А потом — Господи, помилуй! — этот ирландец стал двигать свой стул все ближе и ближе ко мне — с тем же выражением на лице, с каким он смотрел на бедного старого нарцисса-педераста!
В один из дней привели совсем молоденькую вопящую девушку с копной ярко-рыжих волос, бросили ее в обитую мягким камеру и оставили там, кричащую, на всю ночь — а когда я утром увидел ее, на месте густой и яркой гривы был могильный холм окровавленных бинтов.
Я начал задавать вопросы молоденькому интерну, который казался приветливее других, и он рассказал мне, что девушка выдрала себе все волосы в ту ночь, когда кричала в обитой мягким камере — выдрала их с корнями.
У меня в шкафчике было несколько костюмов; их принес мне Дейкин.
Тайком я обыскал карманы и нашел маленький пакетик «розовеньких», пять капсул; я решил принимать их по одной на ночь, в дополнение к тем совершенно неэффективным снотворным, что прописал мне врач, до сих пор не нашедший времени позвонить мне в мою палату для буйных.
Когда капсулы кончились, меня ждали три или четыре бессонные ночи подряд.
В конце концов наступила ночь такой усталости, что мне удалось часок поспать.
Однажды ночью я уснул — да, на самом деле забылся — как вдруг дверь распахнулась и влетел молодой интерн, которого никто бы не назвал приветливым.
— О Господи, чего вам надо?
— Вы не вернули электробритву!
— Ну и что?
Он выхватил из тумбочки «Филипс» и заорал: «Пациентам этого отделения не разрешается иметь у себя ничего, чем они могут нанести себе повреждения!»
Я вышел в коридор следом за ним и направился к застекленной кабинке ночной сестры, откуда она наблюдала за пациентами.
Я постучал в дверь. Там собралось несколько сестер и интернов, и я в истерике по поводу случившегося сказал им:
— Я уснул, я на самом деле уснул после четырех бессонных ночей, а он ворвался ко мне за электробритвой!
Я повторял и повторял эту фразу, а потом начал всхлипывать, ночная сестра оказалась приятной женщиной, и мягко поговорила со мной.
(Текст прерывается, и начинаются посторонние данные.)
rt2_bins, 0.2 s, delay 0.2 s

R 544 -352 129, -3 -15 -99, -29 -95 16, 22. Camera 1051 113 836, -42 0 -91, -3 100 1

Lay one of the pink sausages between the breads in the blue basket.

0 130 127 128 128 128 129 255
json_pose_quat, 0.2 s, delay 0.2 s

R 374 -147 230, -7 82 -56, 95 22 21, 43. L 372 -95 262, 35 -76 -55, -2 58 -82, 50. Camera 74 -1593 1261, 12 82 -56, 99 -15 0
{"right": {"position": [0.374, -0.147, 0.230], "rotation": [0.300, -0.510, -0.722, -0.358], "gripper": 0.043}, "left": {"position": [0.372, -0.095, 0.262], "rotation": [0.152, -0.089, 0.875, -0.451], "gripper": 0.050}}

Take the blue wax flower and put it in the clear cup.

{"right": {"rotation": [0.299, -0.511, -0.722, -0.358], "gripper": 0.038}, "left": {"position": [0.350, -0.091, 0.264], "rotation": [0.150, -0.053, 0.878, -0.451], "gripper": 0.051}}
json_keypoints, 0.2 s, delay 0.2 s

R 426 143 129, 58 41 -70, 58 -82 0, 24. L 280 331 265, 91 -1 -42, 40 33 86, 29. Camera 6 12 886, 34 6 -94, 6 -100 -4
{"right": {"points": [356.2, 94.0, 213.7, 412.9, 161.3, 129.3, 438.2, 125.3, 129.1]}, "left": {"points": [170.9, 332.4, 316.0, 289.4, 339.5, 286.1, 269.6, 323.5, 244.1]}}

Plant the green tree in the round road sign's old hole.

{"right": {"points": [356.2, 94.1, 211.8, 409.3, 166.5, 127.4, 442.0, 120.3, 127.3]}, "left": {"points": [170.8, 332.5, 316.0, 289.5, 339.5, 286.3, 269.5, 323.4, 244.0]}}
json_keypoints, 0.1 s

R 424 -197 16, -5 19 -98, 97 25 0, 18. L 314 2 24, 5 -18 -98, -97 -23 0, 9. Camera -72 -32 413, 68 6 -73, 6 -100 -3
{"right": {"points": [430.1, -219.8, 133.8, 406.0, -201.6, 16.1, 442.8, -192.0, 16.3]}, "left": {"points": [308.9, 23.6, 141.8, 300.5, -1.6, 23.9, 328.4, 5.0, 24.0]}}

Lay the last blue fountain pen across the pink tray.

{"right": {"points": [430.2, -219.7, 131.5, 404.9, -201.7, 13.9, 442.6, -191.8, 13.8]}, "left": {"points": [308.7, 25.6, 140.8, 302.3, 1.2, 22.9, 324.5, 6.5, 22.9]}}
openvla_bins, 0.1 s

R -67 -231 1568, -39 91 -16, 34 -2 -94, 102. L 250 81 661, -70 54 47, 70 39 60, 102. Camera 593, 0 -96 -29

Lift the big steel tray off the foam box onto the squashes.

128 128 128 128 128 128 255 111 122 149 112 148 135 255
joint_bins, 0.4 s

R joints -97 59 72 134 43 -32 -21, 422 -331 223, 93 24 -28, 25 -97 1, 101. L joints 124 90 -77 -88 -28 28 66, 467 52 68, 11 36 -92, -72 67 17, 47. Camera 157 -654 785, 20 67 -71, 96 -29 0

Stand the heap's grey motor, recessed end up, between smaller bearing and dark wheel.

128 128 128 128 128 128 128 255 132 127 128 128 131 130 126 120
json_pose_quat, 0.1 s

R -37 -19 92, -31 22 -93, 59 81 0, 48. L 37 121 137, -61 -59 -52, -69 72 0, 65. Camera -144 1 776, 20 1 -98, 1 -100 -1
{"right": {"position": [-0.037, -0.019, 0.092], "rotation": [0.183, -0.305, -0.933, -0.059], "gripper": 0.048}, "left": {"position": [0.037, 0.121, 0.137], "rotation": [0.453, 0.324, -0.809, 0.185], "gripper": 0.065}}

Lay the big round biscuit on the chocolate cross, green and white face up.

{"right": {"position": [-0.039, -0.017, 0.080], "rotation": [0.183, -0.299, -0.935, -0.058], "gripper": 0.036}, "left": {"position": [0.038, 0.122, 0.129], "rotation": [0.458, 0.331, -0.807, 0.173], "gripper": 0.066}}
— Вернитесь к себе, ваше лекарство должно скоро снова подействовать.
Оно не подействовало.
Мое окно выходило на громадный мусороперерабатывающий завод, и за целый час до рассвета этот завод начинал монотонно громыхать — я по этому звуку определял наступление нового дня, потому что часы у меня конфисковали, так как в них было стекло, а ни один предмет, содержащий стекло, не разрешался пациенту этого отделения.
На рассвете санитарка с отсутствующим выражением на лице и с голосом, напоминавшим визжание дрели, входила в палату для проверки и измерения пульса и температуры.
— Уткой вчера пользовались?
Иногда я вообще не отвечал, иногда тяжело вздыхал и закрывал лицо, и поэтому мое пребывание в палате для буйных продлевали и продлевали — за «отказ от сотрудничества» я провел в нем целый месяц.
Какая-то гордость в человеке остается, когда уходит все, кроме последнего вздоха…
Местный врач был очень приветлив с моим братом, и когда Дейкин приходил навещать меня — примерно два раза в неделю — они болтали друг с другом в моем присутствии. Он рассказал Дейкину, что у меня были конвульсии три раза за одно утро, и говорил все это с налетом гордости, как будто эти конвульсии были достижением, с которым он поздравлял себя.
Я уже давно прочитал «Сон Теннесси Уильямса», когда однажды вечером этот врач принес мне тот самый номер «Эсквайра» и сказал со своей злой усмешкой: «Тут о вас замечательная хвалебная статья. Хотите прочитать?»
— Спасибо, нет. Я уже читал.
— Врачи из буйного отделения завидуют нам, — говорил доктор Леви, — и вымещают это на наших пациентах…
Даже в палате для буйных у пациентов был час трудовой терапии утром, и час — после обеда.
Каждый день те, кого допускали к трудотерапии, после переклички выстраивались у лифта. У нас была возможность отказаться, можно было не спускаться на лифте и не заниматься теми незатейливыми видами деятельности, что позволялись нам внизу.